Four presets: `recommended` (default), `strict`, `security`, `pre-workflow`.

## Future Plans

The [`future-plans/`](future-plans/) directory contains planned improvements, each in its own subfolder. Each doc explores a problem, presents approaches with trade-offs, and describes how to build it.

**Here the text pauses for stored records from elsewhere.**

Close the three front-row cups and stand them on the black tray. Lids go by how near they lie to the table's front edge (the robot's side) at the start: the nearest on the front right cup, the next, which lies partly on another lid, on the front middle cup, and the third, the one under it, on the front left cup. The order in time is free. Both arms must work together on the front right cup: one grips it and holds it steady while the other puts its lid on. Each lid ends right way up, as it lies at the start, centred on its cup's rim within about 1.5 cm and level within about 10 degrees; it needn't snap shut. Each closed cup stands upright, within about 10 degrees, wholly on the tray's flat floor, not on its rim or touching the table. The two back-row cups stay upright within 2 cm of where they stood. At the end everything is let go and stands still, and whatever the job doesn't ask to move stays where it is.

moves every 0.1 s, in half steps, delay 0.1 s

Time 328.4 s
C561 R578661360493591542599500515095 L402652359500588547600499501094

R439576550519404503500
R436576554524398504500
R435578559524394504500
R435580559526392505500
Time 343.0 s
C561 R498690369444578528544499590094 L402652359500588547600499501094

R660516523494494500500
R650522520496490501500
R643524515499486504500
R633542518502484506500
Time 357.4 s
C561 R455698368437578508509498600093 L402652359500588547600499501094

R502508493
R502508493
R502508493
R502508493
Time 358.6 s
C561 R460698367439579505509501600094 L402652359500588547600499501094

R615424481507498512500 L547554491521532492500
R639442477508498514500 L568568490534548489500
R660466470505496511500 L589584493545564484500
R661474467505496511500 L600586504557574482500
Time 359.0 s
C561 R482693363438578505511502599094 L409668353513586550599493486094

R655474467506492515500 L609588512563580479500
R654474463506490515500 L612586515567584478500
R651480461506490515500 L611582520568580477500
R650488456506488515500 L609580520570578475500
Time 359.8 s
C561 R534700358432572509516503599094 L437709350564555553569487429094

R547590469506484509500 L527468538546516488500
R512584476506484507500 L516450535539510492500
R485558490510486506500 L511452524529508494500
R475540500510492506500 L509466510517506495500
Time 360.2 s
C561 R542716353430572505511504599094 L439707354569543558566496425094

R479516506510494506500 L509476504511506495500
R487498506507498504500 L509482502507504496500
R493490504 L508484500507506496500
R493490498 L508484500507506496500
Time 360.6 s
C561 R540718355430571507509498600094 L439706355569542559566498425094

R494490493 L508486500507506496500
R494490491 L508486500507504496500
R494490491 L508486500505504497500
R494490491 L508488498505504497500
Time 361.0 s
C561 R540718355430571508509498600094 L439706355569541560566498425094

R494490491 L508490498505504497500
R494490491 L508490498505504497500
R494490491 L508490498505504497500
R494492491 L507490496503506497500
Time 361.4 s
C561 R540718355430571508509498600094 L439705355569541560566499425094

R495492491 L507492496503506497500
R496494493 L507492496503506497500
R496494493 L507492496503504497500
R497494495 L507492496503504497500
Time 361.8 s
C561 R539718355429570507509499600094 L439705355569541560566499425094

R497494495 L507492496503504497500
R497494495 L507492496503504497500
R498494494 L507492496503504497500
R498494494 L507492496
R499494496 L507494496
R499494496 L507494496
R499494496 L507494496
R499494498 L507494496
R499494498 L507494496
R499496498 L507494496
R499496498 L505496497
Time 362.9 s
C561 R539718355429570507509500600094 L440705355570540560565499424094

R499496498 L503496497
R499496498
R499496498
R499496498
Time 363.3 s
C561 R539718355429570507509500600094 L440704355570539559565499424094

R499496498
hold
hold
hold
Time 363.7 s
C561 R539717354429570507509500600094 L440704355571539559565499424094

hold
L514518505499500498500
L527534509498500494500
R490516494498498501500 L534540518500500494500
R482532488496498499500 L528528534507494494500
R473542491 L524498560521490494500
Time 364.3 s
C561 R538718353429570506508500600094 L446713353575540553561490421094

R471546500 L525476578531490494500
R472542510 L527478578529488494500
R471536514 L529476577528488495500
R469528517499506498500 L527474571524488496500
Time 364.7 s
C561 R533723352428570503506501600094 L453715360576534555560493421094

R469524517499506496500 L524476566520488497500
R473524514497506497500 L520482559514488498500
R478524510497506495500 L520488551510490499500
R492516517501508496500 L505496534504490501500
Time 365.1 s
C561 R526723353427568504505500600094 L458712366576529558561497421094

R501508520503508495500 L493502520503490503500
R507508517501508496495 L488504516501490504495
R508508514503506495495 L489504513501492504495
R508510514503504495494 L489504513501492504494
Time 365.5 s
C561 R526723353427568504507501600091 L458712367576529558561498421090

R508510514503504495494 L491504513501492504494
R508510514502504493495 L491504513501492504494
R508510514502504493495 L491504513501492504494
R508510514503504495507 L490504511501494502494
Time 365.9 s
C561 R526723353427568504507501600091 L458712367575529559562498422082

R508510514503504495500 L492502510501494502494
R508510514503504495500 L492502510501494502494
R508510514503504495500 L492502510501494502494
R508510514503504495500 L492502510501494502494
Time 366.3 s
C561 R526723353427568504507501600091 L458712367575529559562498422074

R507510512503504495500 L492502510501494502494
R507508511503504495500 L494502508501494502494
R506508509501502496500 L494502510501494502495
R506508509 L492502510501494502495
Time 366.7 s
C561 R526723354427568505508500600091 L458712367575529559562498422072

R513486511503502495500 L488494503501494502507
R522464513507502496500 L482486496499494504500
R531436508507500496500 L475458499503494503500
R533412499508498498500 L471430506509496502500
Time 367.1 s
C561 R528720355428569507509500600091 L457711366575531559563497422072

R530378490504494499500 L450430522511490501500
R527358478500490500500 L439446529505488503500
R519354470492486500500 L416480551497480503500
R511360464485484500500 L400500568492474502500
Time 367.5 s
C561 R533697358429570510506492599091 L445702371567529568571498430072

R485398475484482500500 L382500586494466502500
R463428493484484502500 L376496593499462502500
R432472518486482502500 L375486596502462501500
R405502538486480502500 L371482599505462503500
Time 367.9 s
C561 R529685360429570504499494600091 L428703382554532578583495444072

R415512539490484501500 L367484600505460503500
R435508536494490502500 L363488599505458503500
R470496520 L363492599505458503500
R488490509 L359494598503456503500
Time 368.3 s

Every plan doc has a **Status** at the top:

| Status | Meaning |
|--------|---------|
| `future` | Idea documented, not yet planned for implementation |
| `in design` | Actively being designed, approaches being evaluated |
| `in progress` | Implementation underway |
| `built` | Implemented and merged |

| Plan | What it addresses |
|------|-------------------|
| [adjusting-to-dynamic-workflows](future-plans/adjusting-to-dynamic-workflows/) | Adapting to Claude Code's dynamic workflows (pre-flight checks, workflow evaluation, quality gates) |
| [test-coverage](future-plans/test-coverage/) | Expanding tests to cover all rules with edge cases |
| [runner-abstraction](future-plans/runner-abstraction/) | Evaluating setups for other agent tools (Cursor, Copilot, Windsurf) |
| [impact-dimension](future-plans/impact-dimension/) | Measuring whether a setup actually helps the agent (A/B testing) |
| [scoring-calibration](future-plans/scoring-calibration/) | Validating review accuracy against human judgment |
| [sarif-output](future-plans/sarif-output/) | SARIF output format for GitHub code scanning (inline PR annotations, Security tab alerts) |
| [security-benchmarks](future-plans/security-benchmarks/) | Benchmarking security rules against known-malicious and benign setups (TPR/FPR measurement) |
| [setup-recommend](future-plans/setup-recommend/) | Recommending missing components based on project stack profiling |

## Contributing

See [`how-to-contribute.md`](how-to-contribute.md) for guidelines on adding rules, future plans, and submitting PRs.

## Changelog

See [`CHANGELOG.md`](CHANGELOG.md) for release history and notable changes.